Humans and 3D neural field models make similar 3D shape judgements
Thomas O'Connell, MIT, United States; Tyler Bonnen, Stanford University, United States; Yoni Friedman, Ayush Tewari, Josh Tenenbaum, Vincent Sitzmann, Nancy Kanwisher, MIT, United States
Session:
Contributed Talks 2 Lecture
Location:
South Schools / East Schools
Presentation Time:
Sat, 26 Aug, 17:15 - 17:30 United Kingdom Time
Abstract:
Human visual perception captures the 3D shape of objects. While convolutional neural networks (CNNs) resemble some aspects of human visual processing, they fail to explain human shape perception. A new deep learning approach, 3D neural fields (3D-NFs), has driven remarkable recent progress in 3D graphics and computer vision. 3D-NFs encode the geometry of objects in a continuous, coordinate-based representation. Here, we investigate whether humans and 3D-NFs make similar trial-level 3D shape judgments on match-to-sample tasks with rendered stimuli. In Experiment 1, 3D-NF behavior is more similar to human behavior than standard CNNs trained on ImageNet, regardless of whether lure objects were a.) from a different category than the target, b.) the same category as the target, or c.) matched to have the most similar 3D-NF to the target as possible.

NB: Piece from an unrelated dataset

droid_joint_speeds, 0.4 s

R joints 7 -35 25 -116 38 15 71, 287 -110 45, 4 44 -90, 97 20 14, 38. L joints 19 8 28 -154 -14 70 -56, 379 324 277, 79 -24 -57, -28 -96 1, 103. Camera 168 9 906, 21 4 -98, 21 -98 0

In Experiment 2, to accentuate differences between humans and 3D-NFs compared to CNNs, five difficulty conditions were defined based on the performance of 25 ImageNet CNNs. Again, we find 3D-NF and human behavior are well aligned, with both showing high accuracy even for trials where CNNs fail. Overall, 3D-NFs and humans show similar patterns of 3D shape judgements, suggesting 3D-NFs as a promising framework for investigating human 3D shape perception.